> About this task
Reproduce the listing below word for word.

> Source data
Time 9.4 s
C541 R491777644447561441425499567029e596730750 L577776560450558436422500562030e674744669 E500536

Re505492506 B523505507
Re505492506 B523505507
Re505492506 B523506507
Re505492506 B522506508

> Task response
Time 9.4 s
C541 R491777644447561441425499567029e596730750 L577776560450558436422500562030e674744669 E500536

Re505492506 B523505507
Re505492506 B523505507
Re505492506 B523506507
Re505492506 B522506508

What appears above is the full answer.